Le point d’orgue de cette aventure ? Une expédition autogérée au Groenland. « Cette expédition comportera vingt-quatre aventuriers dont deux enseignants, un explorateur polaire, un cinéaste, une experte en communication animale, une médiatrice en relation humaine et un groupe de dix-huit équipiers, filles et garçons âgés de dix à douze ans et partira début juillet 2020 au Groenland pour une grande investigation humaine et scientifique ».
Un projet soutenu par de nombreux scientifiques, des enseignants, par le magazine Plum et par des chercheurs tels que Philippe Meirieu ou encore l’aventurier Nicolas Vanier. « Nous souhaitons donner audience à la planète humiliée et aux enfants si peu concertés dans la construction du monde. Ledit projet ambitionne d’écouter ce que la terre et les enfants nous réclament pour l’avenir du genre humain ».

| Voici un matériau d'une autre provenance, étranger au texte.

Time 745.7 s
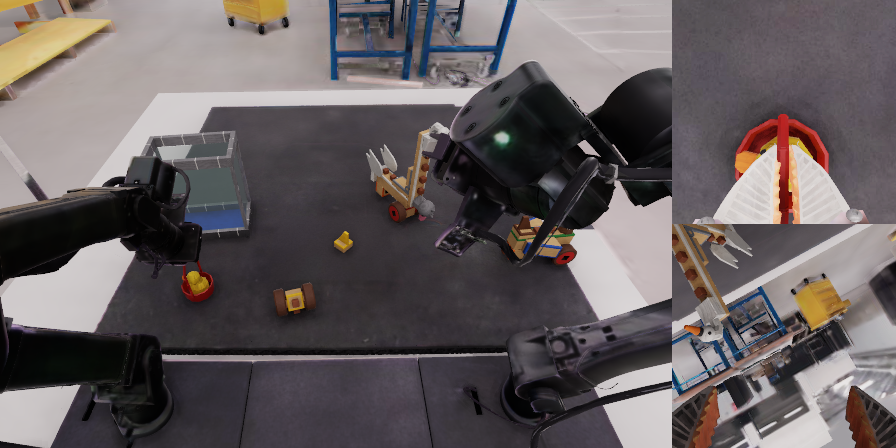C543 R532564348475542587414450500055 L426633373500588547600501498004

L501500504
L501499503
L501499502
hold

Une prise de conscience écocitoyenne
Comme lors des dernières années, Philippe s’inscrit dans une dynamique de pédagogie de projet, où le savoir est co-construit dans une approche transversale et pluridisciplinaire. Les différents apprentissages du programme du niveau de CM2 seront donc abordés à la lumière de « Cap au Nord 2020 ». Outre les compétences du vivre ensemble qu’aborde un tel projet, il s’agira d’aborder les enjeux du dérèglement climatique à la lumière d’éléments scientifiques.

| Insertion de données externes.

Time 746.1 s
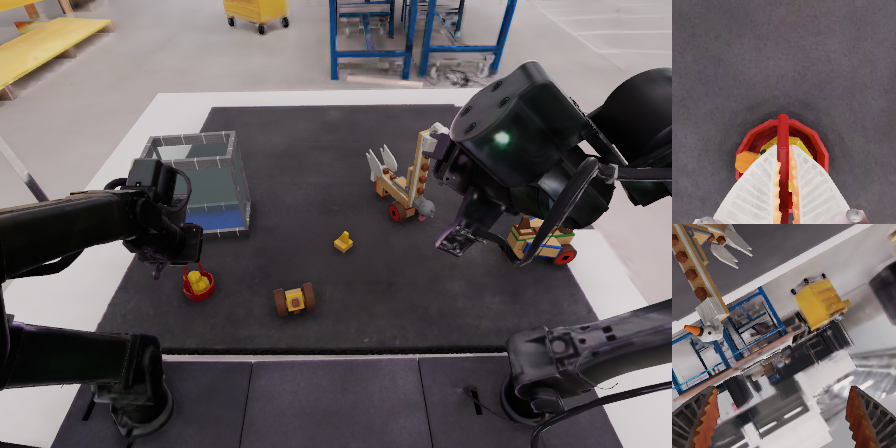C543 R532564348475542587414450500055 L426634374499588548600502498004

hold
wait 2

Ainsi, lors du premier semestre les élèves se familiariseront avec les conditions de vie dans le grand froid en étudiant le peuple Inuit. « Ils réaliseront, dans les règles culturelles inuit, une paire de moufles ». Mais ce n’est pas tout, Ils réaliseront aussi leur propre station météorologique. Le second semestre, l’approche sera beaucoup plus scientifique, « Du laboratoire de la classe à la compréhension du dérèglement climatique ». Les élèves entreront dans une démarche expérimentale, en partenariat avec les chercheurs polaires impliqués. S’en suivra une série d’expériences afin de constater l’élévation de la température mondiale. Constat qui servira de base au calcul d’une hauteur de montée d’eau en conséquence de la fonte progressive des glaces. « Cette prise de conscience écocitoyenne sera relayée par un temps de rencontre auprès des ingénieurs qui proposeront des alternatives techniques concrètes à la gestion de la montée des eaux qui feront ensuite l’objet d’une représentation sous forme de maquette » explique l’enseignant.
Des élèves ambassadeurs
Mais malheureusement, tous les élèves ne partiront pas au Groenland vérifier la réalité de la fonte des glaces. Placé sous l’égide de l’association L’école face au plus grand défi du XXIème siècle, l’expédition se fixera comme objet de recherche d’interroger les glaces du Groenland, de rencontrer des inuit et de collecter des images pour la réalisation d’un film Cap Groenland 20. »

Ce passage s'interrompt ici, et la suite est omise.